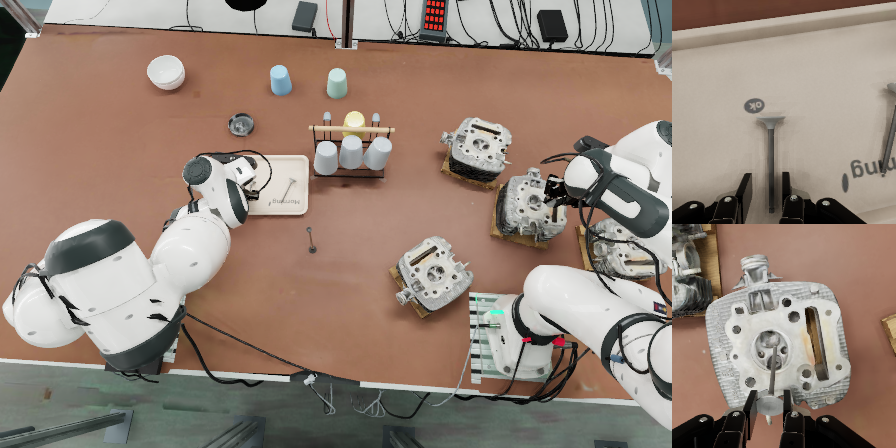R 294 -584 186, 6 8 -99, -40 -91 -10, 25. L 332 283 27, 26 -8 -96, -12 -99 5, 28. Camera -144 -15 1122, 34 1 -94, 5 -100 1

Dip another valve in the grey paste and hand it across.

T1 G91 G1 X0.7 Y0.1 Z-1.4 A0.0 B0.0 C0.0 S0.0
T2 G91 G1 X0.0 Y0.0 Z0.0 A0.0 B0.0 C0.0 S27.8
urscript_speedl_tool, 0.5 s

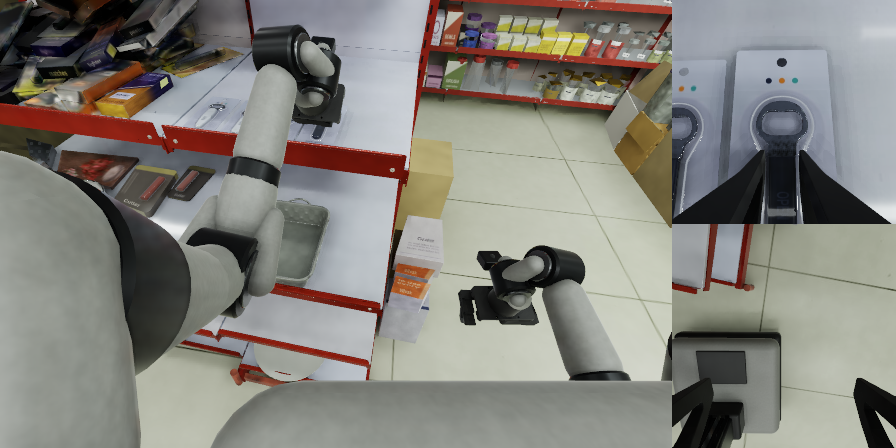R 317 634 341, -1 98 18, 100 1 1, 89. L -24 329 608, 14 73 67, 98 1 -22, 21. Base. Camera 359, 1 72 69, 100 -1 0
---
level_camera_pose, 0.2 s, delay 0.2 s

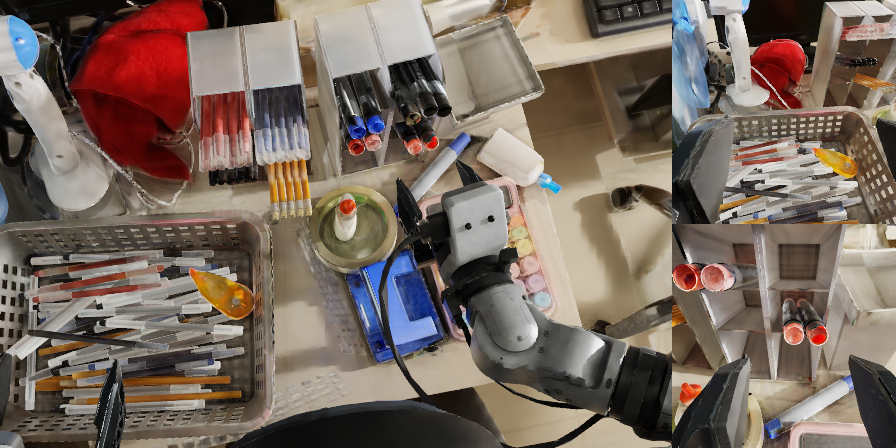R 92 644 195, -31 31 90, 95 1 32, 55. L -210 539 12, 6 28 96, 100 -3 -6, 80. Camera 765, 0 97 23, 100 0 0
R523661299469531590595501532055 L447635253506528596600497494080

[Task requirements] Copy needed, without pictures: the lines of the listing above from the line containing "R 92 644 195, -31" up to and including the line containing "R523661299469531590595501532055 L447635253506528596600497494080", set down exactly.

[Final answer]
R 92 644 195, -31 31 90, 95 1 32, 55. L -210 539 12, 6 28 96, 100 -3 -6, 80. Camera 765, 0 97 23, 100 0 0
R523661299469531590595501532055 L447635253506528596600497494080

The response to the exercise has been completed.